Tutorial information about Unicode strings in Python, with some markup adjustments from FLD.
2000-04-06 14:17:03 +00:00 · 2000-04-06 14:17:03 +00:00 · 9dc30bb956
parent a4cd2611f4
commit 9dc30bb956
1 changed files with 101 additions and 0 deletions
--- a/Doc/tut/tut.tex
+++ b/Doc/tut/tut.tex
@ -733,6 +733,107 @@ The built-in function \function{len()} returns the length of a string:
 34
 \end{verbatim}
 \subsection{Unicode Strings \label{unicodeStrings}}
 \sectionauthor{Marc-Andre Lemburg}{mal@lemburg.com}
 Starting with Python 1.6 a new data type for storing text data is
 available to the programmer: the Unicode object. It can be used to
 store and manipulate Unicode data (see \url{http://www.unicode.org})
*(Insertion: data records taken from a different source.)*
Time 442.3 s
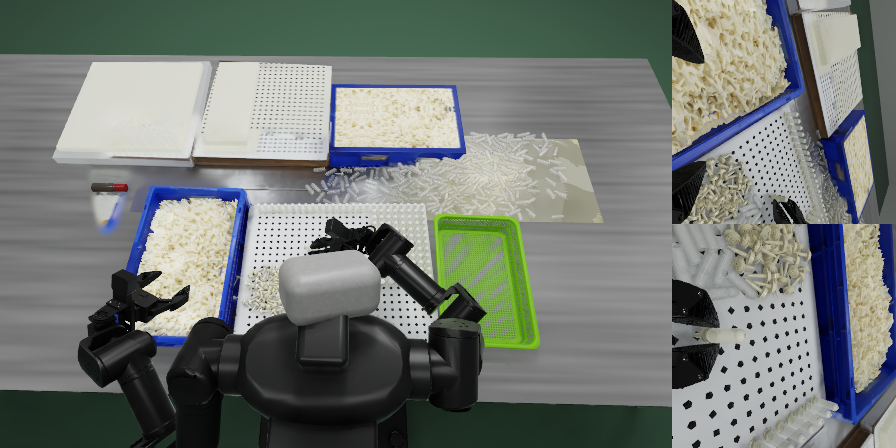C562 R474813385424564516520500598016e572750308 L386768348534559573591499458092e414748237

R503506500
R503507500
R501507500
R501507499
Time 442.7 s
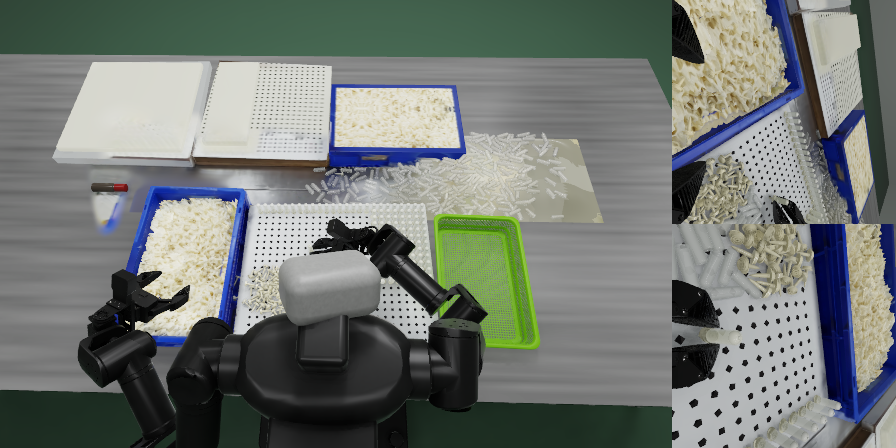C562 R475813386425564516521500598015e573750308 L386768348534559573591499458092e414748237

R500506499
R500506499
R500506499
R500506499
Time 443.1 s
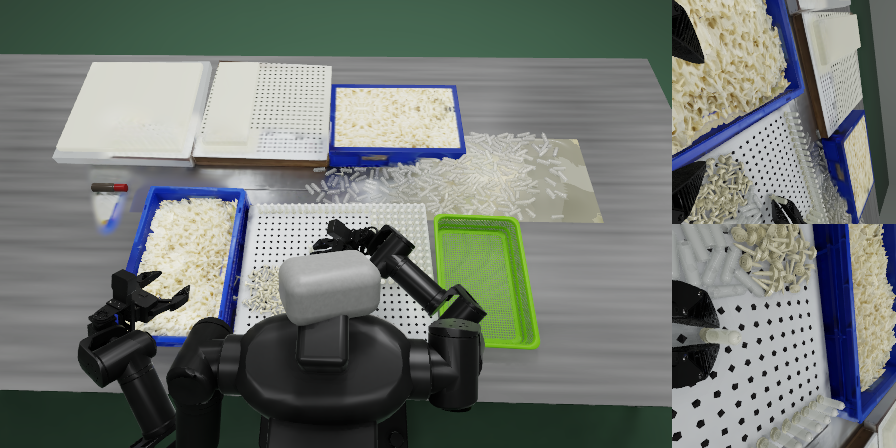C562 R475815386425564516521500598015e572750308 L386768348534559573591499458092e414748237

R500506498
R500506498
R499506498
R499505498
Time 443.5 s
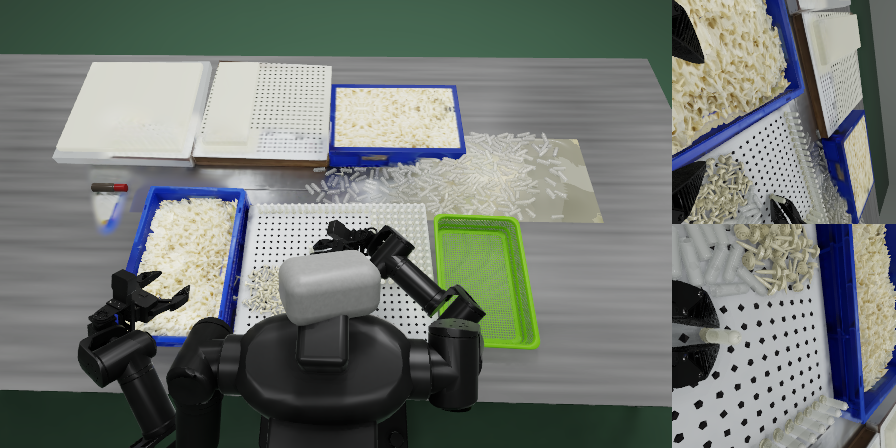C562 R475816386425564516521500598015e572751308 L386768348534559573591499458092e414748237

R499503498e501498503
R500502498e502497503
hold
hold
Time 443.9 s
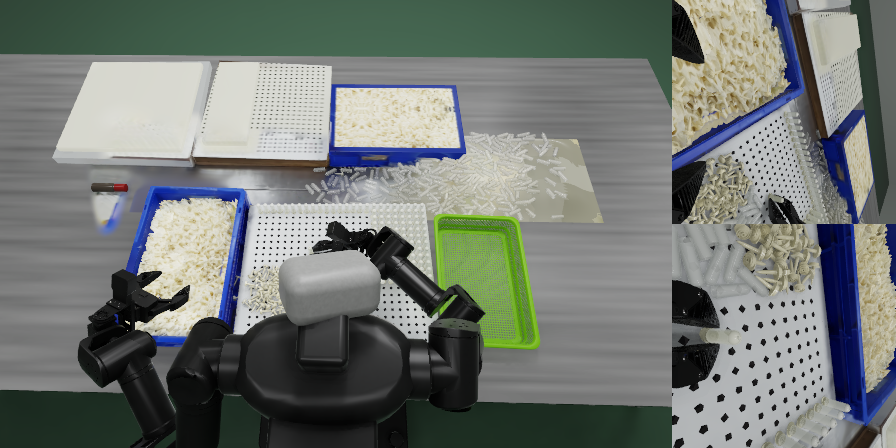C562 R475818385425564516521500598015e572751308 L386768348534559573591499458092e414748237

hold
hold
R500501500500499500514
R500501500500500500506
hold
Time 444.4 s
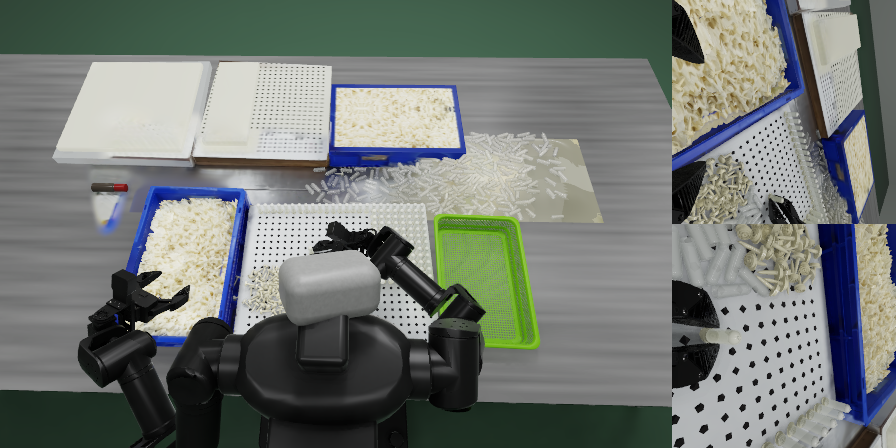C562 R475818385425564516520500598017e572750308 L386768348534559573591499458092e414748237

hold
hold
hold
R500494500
 and intergrates well with the existing string objects providing
 auto-conversions where necessary.
 Unicode has the advantage of providing one ordinal for every character
 in every script used in modern and ancient texts. Previously, there
 were only 256 possible ordinals for script characters and texts were
 typically bound to a code page which mapped the ordinals to script
 characters. This lead to very much confusion especially with respect
 to internalization (usually written as \samp{i18n} --- \character{i} +
 18 characters + \character{n}) of software. Unicode solves these
 problems by defining one code page for all scripts.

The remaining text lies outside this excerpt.